Deputy Barry asked about the ten-year plan. Let me give one example. With Teagasc, we are currently establishing a next-generation dairy herd. Mr. Dillon and his team have 200 animals with an average EBI figure of 210, the highest in the country. This herd is important as a national resource because it is ten years ahead of the average. As from next year, when those cows calve down, all of the relevant data thereon will be collected. All the really important economic traits that dairy farmers cannot record routinely will be collected, including data that are difficult to record, such as the incidence of mastitis and lameness, live weights, greenhouse gases and efficiency. With our genetic indices, we need to have the correct data collected and imported into economy-related and profitability indices that will take the industry in the right direction. The last thing we want is to return here in some years only to say we are not making the predicted genetic gain at all because we forgot to measure two or three traits that will have proven to be more important than originally envisaged. This was the case with fertility for many years.

We are working with Teagasc in the context of our ten-year plan. We will also be working in this regard in the beef industry. The key is that new data will be identified that dairy and beef farmers will have to record in the future. We will need to include the data in international databases to generate genetic evaluations and management reports for the industry. With regard to our getting caught up in the discussion on how the data should be entered into the database and who should have what role, I agree entirely with Dr. Kelly that we must avoid precluding ourselves from encountering constraints or otherwise in this area. This is because if something results in a stopping of work on the fundamental material, one effectively stops the industry from growing and driving profitability.

Mr. Seán Coughlan

My understanding is that the proceedings today are being communicated via a live webcast. This committee is not a software company, yet it is communicating using a technology. Similarly, we are a breeding information company and, although we are not a software company, we communicate via various technologies.

That answer is comprehensive but the questions needed to have been asked and answered. Mr. Doran highlighted a fact I have identified myself, to do with calving intervals. It is a shock to the system when one reads about it first.
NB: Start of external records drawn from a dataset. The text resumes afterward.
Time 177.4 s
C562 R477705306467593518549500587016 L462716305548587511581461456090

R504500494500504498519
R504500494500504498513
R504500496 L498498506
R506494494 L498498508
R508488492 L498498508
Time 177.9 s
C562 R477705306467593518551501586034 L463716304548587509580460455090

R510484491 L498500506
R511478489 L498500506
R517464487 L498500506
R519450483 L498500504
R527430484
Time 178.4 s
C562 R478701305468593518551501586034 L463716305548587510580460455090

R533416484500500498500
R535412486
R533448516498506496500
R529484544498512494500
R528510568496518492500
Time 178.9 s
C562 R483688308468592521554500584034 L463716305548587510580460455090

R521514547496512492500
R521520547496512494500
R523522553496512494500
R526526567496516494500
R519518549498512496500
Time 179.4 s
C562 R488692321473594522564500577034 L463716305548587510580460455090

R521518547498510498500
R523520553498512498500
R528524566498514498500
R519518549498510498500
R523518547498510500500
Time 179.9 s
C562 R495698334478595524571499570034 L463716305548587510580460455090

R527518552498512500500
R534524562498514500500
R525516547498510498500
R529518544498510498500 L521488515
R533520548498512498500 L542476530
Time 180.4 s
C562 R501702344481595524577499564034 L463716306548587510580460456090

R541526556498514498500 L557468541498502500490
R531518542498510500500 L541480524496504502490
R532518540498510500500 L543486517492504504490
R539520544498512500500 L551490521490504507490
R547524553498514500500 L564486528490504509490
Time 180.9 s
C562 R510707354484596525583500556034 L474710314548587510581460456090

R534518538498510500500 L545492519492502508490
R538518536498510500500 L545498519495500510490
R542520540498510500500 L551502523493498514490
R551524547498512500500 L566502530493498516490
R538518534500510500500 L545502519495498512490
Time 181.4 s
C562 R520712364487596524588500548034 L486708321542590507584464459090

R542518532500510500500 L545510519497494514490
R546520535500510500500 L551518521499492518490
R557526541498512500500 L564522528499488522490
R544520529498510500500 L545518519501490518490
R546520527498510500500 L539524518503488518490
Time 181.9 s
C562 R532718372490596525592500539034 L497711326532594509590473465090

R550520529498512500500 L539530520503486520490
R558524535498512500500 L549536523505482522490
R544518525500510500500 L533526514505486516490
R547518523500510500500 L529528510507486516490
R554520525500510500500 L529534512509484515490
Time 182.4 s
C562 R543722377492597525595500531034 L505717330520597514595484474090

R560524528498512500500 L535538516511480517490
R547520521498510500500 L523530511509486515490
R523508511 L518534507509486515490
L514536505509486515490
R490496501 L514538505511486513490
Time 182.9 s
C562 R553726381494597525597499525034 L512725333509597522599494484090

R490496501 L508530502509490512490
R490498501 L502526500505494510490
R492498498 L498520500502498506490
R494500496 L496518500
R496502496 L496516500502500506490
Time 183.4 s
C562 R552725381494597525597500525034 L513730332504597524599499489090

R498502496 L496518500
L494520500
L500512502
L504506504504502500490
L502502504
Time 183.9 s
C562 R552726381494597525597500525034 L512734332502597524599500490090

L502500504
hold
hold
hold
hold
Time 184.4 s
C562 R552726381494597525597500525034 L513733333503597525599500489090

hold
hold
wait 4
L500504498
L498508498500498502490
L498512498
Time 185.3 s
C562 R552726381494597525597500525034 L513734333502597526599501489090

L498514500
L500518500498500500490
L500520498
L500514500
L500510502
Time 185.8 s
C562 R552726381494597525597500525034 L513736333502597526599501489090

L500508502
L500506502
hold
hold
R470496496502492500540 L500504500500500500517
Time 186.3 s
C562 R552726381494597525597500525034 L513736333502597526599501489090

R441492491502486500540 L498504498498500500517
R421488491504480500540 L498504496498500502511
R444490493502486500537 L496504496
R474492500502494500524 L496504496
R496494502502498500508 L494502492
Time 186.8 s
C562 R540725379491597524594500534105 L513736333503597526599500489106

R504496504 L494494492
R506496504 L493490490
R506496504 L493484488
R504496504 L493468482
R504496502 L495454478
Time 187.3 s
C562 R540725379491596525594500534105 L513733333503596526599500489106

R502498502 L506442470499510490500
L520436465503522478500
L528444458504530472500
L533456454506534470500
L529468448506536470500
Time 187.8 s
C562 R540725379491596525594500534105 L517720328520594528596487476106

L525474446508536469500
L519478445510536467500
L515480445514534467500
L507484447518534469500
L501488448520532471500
The first thing one does is put one's head in the sand and go into denial. However, that will not last too long.

I thank the representatives of both organisations for attending and presenting us with a clear picture of how data are gathered, evaluated and disseminated for use. The delegates have given us much information today. I am not quite sure what we will do next but we will certainly consider everything and summarise the outcome of the past two sessions with a view to determining how to proceed.

The joint committee adjourned at 2.05 p.m. until 10 a.m. on Thursday, 25 October 2012.